South African president Thabo Mbeki has tapped “AIDS dissidents” in charting policy on the raging epidemic—and the global establishment is seeing red. Is he a pariah or a patriot? Kerry Cullinan and Anso Thom report from a nation in peril.
The strongly worded letter was delivered in April by diplomatic pouch to President Clinton, United Nations Secretary General Kofi Annan and other world leaders. A rare intrusion of a scientific dispute into high-level diplomacy, the missive from South African President Thabo Mbeki passionately defended his much-maligned questioning of established wisdom about how to handle the AIDS crisis ravaging his country. Most incendiary had been his highly publicized dialogue with leading “AIDS dissidents”— members of a global movement who insist that HIV doesn’t cause the disease and that antiretroviral drugs are poisonous. Citing vast differences between Western countries and Africa in the scale of AIDS deaths and in the modes of sexual transmission (homo- vs. heterosexual), Mbeki wrote, “A simple superimposition of Western experience on African reality…would constitute a criminal betrayal of our responsibility to our own people.” He argued that “our urgent task is to respond to the specific threat that faces us as Africans.
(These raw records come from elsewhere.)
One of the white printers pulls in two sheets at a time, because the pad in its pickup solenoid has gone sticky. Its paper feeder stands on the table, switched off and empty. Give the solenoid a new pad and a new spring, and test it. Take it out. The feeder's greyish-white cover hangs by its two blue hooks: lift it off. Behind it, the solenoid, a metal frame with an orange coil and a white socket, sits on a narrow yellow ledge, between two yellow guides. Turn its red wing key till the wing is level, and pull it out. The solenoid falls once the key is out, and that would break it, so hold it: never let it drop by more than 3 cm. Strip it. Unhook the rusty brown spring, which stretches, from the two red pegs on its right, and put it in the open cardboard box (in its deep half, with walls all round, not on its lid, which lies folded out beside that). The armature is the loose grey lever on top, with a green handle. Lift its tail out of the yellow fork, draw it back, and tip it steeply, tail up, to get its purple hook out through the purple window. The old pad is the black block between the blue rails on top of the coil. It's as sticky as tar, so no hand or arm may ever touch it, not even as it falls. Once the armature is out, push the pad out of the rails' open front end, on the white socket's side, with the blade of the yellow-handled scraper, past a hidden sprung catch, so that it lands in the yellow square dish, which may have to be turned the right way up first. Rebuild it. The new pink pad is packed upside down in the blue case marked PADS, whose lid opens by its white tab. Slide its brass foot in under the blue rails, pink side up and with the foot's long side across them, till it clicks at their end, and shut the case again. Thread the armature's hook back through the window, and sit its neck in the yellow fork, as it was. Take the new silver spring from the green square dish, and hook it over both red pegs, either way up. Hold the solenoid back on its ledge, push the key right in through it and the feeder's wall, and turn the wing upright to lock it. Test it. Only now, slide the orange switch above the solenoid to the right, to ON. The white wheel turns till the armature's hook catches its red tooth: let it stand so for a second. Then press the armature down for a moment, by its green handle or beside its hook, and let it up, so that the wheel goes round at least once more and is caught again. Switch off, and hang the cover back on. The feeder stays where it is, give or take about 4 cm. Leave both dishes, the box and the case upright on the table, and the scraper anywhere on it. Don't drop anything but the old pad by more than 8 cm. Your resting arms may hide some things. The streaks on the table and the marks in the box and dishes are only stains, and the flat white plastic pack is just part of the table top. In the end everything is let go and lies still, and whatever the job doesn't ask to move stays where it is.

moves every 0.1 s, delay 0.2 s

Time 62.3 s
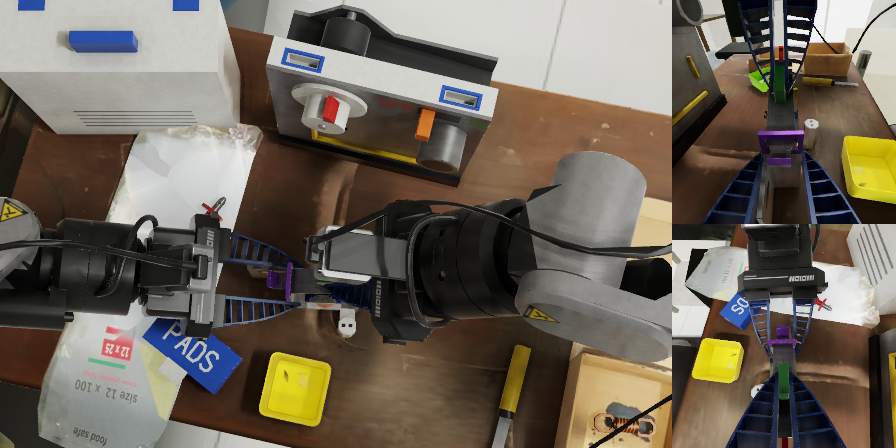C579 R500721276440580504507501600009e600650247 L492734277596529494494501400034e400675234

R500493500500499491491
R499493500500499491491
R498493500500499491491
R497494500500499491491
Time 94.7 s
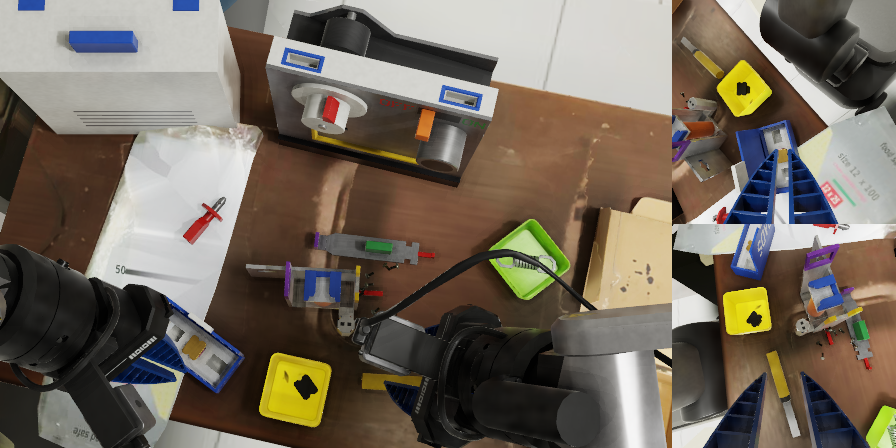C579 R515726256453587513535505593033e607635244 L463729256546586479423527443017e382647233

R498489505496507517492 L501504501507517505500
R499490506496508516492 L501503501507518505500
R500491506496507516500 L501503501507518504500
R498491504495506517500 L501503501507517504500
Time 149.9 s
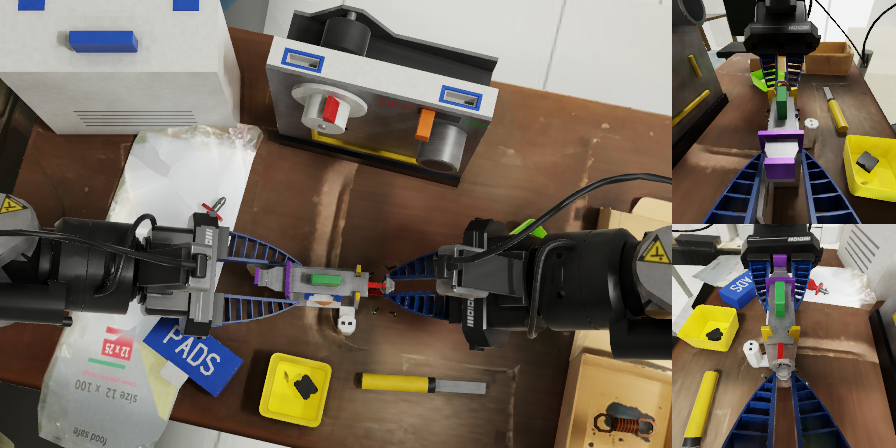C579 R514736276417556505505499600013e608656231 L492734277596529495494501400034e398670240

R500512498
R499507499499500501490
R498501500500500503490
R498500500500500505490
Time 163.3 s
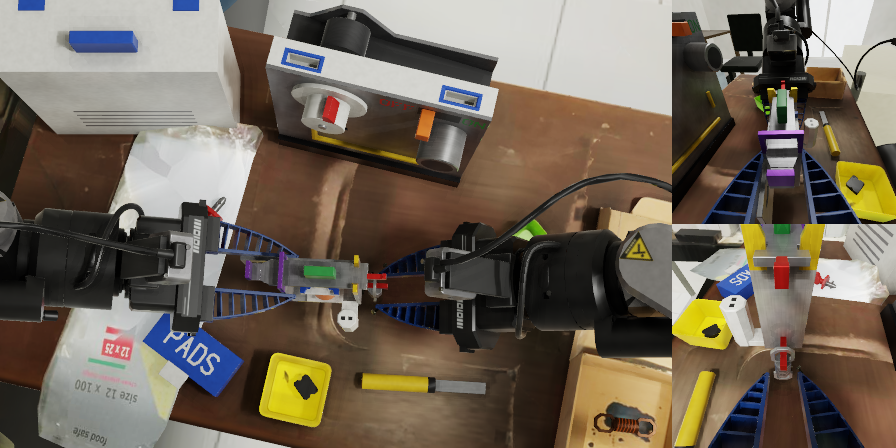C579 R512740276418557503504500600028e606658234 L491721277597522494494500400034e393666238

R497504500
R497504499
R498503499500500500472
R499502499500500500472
We will not eschew this obligation in favor of the comfort of the recitation of a catechism that may very well be a correct response to the specific manifestations of AIDS in the West.”
And referring to the shrill and sustained outrage voiced both inside and outside South Africa, Mbeki criticized what he called “this orchestrated campaign of condemnation,” likening it to the attitudes that led to the burning of heretics in the Middle Ages, and to apartheid-era repression. “Not long ago, in our own country, people were killed, tortured, imprisoned and prohibited from being quoted…because the established authority believed that their views were dangerous and discredited. We are now being asked to do precisely the same thing…because, it is said, there exists a scientific view that is supported by the majority, against which dissent is prohibited.”
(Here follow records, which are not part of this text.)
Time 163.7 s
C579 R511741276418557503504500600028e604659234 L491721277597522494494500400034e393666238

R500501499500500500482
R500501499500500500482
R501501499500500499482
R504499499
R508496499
The mounting storm threatens to wreak havoc with this July’s International AIDS Conference, expected to draw thousands of doctors, researchers, advocates and reporters to Durban, South Africa—the first such event ever held in a developing country. In May, the prestigious medical journal The Lancet editorialized against calls by some advocates and experts for a boycott. And while motivations on all sides may be hard to discern, the issues are more complex than any of the rhetoric.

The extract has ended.